Poliglot, Mereka Bicara Beragam Bahasa

Bendera negara peserta APEC di jalan kota Lima, Peru
Bendera negara peserta APEC di jalan kota Lima, Peru
Sumber :
  • VIVAnews/Trisukma Djandam

VIVAnews - Banyak orang yang ingin menguasai bahasa kedua, selain bahasa ibu mereka. Namun, bagi orang-orang seperti Alex Rawlings dan Ray Gillons, menguasai satu bahasa asing saja ternyata tidak cukup.

Mereka adalah contoh poliglot atau orang yang mampu berbicara banyak bahasa. Contohnya saja Rawlings, mahasiswa Oxford University yang menguasai 11 bahasa di usianya yang masih 20 tahun.

Bahasa ibu pemenang kompetisi pelajar multilingual Inggris ini adalah Bahasa Inggris. Dilansir kantor berita BBC Rabu 22 Februari 2012, dia juga fasih berbahasa Yunani, Jerman, Spanyol, Rusia, Katalan, Belanda, Afrika, Perancis, Ibrani, dan Italia.

"Saat masih kecil, saya memang selalu ingin berbicara bahasa asing," kata Rawlings. "Ayah saya bekerja di Jepang selama empat tahun dan saya frustasi, karena bahasa menjadi kendala komunikasi saya dengan anak-anak di negara lain," tambahnya.

Sedari kecil, Rawlings memang berhadapan dengan lingkungan multilingual. Hal ini tak lepas dari ibunya yang separuh Yunani dan selalu mengajaknya bicara dalam bahasa Inggris, Yunani, dan kadang-kadang Perancis.

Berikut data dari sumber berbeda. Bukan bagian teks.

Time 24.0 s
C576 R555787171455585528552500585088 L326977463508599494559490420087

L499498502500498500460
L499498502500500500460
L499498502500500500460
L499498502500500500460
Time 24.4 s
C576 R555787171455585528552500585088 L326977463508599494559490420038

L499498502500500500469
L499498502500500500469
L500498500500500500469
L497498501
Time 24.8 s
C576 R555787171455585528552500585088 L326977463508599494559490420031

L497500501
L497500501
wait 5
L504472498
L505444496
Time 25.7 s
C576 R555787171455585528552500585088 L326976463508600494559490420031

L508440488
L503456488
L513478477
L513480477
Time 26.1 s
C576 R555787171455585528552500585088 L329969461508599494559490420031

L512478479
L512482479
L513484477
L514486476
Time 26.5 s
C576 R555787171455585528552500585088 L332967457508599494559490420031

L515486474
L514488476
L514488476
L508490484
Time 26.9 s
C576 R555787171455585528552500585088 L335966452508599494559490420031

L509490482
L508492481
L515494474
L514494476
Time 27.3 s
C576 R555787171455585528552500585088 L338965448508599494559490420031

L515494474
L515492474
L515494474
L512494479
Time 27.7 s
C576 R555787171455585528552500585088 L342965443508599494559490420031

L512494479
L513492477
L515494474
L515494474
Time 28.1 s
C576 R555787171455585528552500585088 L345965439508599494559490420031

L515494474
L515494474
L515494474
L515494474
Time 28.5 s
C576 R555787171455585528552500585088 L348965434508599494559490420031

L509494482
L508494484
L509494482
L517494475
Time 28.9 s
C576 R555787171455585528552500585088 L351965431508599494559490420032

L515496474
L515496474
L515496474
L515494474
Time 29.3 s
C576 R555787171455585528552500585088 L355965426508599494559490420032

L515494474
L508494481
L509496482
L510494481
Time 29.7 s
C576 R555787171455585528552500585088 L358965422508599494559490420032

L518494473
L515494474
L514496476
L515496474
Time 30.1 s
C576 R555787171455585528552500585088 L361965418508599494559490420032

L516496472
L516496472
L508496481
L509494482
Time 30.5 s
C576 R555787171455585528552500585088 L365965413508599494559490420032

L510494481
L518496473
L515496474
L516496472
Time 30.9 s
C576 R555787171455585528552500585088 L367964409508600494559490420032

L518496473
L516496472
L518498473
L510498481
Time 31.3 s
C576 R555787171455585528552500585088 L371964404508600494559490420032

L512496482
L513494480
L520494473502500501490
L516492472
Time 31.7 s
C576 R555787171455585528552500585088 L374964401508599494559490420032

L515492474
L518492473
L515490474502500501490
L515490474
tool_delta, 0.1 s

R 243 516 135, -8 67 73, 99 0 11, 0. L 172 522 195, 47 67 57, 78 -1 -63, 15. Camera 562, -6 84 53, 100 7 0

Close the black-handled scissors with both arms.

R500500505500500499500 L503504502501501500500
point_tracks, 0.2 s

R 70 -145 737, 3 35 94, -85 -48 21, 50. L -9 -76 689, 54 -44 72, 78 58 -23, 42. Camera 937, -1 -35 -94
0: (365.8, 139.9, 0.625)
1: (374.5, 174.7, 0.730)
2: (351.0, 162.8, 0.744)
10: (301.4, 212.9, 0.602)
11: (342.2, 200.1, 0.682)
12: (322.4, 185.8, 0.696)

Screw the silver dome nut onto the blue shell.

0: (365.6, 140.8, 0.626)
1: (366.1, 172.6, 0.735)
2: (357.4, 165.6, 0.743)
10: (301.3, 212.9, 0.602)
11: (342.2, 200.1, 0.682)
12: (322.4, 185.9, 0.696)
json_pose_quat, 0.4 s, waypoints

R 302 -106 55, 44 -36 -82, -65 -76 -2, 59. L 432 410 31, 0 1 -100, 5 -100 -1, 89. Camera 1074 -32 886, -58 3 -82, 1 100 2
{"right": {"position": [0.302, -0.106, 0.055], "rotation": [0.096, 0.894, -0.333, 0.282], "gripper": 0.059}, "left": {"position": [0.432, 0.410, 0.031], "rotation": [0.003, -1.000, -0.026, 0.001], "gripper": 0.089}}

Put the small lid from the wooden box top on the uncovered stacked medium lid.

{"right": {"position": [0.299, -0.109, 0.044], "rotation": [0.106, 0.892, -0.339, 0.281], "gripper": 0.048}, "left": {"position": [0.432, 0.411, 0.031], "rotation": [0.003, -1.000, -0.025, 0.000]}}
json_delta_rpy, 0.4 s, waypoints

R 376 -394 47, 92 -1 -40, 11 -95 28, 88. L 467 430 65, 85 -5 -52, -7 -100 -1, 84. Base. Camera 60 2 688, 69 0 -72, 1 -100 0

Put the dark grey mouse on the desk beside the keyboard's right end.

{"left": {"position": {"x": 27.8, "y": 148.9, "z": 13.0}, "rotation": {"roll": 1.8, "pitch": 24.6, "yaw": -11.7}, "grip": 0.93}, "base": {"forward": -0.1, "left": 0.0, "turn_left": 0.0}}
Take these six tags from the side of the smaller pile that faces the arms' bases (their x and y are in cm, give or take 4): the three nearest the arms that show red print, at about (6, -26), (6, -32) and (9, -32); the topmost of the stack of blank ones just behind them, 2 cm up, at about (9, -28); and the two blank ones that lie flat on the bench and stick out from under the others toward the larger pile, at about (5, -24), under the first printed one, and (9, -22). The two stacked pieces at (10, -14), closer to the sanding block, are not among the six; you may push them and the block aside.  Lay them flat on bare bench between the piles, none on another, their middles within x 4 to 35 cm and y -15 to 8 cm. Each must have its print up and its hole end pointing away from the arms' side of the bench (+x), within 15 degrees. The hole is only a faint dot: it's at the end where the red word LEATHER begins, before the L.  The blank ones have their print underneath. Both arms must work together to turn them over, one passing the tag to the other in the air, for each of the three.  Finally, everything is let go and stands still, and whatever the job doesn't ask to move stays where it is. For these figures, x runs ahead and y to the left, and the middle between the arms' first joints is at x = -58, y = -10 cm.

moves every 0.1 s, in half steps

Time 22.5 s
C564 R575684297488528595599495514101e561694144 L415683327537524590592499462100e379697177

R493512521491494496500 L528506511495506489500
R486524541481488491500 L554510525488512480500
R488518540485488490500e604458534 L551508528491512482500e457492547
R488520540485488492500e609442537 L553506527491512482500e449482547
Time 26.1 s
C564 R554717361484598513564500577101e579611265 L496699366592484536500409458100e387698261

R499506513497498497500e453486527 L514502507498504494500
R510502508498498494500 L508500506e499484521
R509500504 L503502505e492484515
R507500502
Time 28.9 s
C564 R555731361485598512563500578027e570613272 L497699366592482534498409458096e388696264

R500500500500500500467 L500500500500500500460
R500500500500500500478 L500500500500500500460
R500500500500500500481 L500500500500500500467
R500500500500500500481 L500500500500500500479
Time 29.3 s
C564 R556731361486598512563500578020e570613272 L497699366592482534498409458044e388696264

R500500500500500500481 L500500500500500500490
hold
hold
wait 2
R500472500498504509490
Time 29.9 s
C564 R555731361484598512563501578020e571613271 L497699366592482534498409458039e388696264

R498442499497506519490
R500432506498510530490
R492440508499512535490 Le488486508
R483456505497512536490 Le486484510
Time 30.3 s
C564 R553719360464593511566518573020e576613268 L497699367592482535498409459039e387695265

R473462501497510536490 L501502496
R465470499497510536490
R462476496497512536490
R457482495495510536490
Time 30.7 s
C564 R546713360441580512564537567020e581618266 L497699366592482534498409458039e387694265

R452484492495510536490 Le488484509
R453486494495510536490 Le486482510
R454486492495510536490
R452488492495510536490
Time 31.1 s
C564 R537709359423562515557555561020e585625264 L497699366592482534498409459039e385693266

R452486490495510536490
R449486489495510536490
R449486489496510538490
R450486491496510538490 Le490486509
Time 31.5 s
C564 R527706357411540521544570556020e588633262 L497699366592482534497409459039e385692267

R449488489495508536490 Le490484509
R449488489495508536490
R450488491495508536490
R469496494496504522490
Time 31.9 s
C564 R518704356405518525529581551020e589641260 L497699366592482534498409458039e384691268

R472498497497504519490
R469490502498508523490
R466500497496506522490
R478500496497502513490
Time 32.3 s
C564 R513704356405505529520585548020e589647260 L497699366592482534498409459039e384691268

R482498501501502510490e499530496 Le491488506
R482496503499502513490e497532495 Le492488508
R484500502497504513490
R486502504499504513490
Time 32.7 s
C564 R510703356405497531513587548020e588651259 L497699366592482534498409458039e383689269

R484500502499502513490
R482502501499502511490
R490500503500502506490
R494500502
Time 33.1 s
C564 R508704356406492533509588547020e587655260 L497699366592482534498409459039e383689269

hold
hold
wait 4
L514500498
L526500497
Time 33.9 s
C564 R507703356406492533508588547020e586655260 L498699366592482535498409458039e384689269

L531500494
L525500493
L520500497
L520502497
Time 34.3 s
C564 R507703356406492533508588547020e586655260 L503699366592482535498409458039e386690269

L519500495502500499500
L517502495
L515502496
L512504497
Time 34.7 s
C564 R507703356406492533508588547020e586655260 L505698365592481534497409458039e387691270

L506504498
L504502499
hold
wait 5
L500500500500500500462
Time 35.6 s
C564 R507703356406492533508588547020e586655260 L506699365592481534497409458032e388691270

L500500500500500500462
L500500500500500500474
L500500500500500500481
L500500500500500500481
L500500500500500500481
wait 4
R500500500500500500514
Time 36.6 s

Lain lagi cerita Gillons, pria 54 tahun yang mengaku ketertarikannya belajar bahasa bermula dari ketidaksengajaan. Dari 18 bahasa asing yang dikuasainya, Gillons fasih berbicara dalam delapan bahasa, sementara 10 lainnya terbatas hanya pada bahasa percakapan.

Gillons mampu berbincang dalam bahasa Portugis, Thai, Turki, Rusia, Polandia, Belanda, Denmark, Norwegia, Bulgaria, dan Mandarin. Dia lebih fasih berbicara dalam bahasa Inggris, Perancis, Jerman, Latin, Italia, Spanyol, dan Swedia.

Kebanyakan dari bahasa ini dipelajari pria ini di luar pendidikan formal. Setiap hari, Gillons menggunakan belasan bahasa yang dikuasainya karena pekerjaannya adalah mengalihbahasakan film-film Hollywood ke dalam bahasa asing.

"Saya memiliki perpustakaan buku bahasa yang sangat besar. Selain itu, saya selalu memperbarui pengetahuan saya secara berkala dengan memperbaiki tata bahasa, membaca koran, serta menonton televisi kabel," kata Gillons.

Menurut pakar bahasa Michael Erard, Gillons adalah tipe orang yang mempelajari bahasa untuk kesenangan. Erard sendiri banyak menemui orang yang mampu berbicara 11 bahasa, namun yang menguasai bahasa lebih dari itu seperti Gillons sangat jarang.

Erard sendiri mengaku tidak mengetahui secara pasti apa yang membuat para poliglot dan hiperpoliglot tampak sedemikian mudah mempelajari bahasa baru. Namun, terlepas dari faktor biologis, dia meyakini pasti ada perbedaan.

"Poliglot memiliki susunan neurologis yang merespon dunia, dihidupkan dunia, dan sesuai dengan pola yang menitikberatkan pada pengenalan, suara, dan memori yang terstruktur dan sangat luwes," tutur Erard.

"Poliglot juga memiliki kemampuan beralih bahasa dengan sangat mudah. Kemampuan ini tentu saja berkaitan dengan kemampuan kognitif, yang seringkali merupakan kemampuan yang diwariskan," tambahnya.

Seringkali, orang-orang yang memiliki "bakat" mempelajari bahasa juga dihadapkan pada dua pilihan dalam belajar bahasa: fasih dalam sedikit bahasa atau memfokuskan penguasaan bahasa hanya dalam satu aspek saja, semisal oral.

Sementara itu, di seluruh dunia, diperkirakan ada 7.000 bahasa. Sebanyak 2.200 di antaranya dapat ditemukan di Asia, sedangkan Eropa memiliki 260 bahasa.

Menurut UNESCO, bahasa yang paling banyak digunakan di dunia berturut-turut adalah Mandarin, Inggris, Spanyol, Hindi, Arab, Bengali, Rusia, Portugis, Jepang, Jerman, dan Perancis.